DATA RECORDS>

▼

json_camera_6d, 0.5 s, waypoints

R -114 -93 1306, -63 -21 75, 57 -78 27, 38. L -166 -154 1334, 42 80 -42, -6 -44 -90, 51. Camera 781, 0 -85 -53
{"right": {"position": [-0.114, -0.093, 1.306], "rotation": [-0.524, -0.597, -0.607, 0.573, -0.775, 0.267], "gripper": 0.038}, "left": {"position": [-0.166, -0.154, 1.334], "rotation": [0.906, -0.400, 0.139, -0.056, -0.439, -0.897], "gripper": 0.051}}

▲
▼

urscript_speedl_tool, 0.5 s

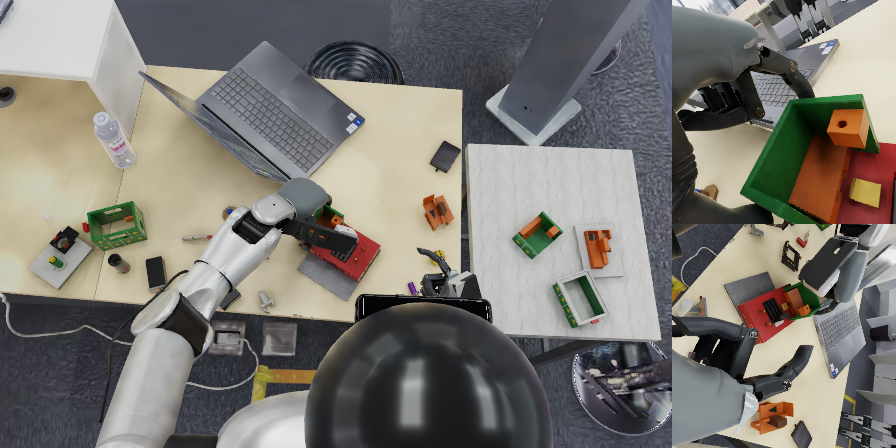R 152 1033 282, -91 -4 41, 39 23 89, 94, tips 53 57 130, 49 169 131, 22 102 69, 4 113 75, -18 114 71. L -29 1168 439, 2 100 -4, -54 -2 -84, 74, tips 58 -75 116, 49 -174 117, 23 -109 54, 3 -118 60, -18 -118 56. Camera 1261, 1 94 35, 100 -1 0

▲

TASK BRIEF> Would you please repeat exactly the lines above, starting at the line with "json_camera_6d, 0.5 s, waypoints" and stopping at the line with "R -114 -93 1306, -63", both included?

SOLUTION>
json_camera_6d, 0.5 s, waypoints

R -114 -93 1306, -63 -21 75, 57 -78 27, 38. L -166 -154 1334, 42 80 -42, -6 -44 -90, 51. Camera 781, 0 -85 -53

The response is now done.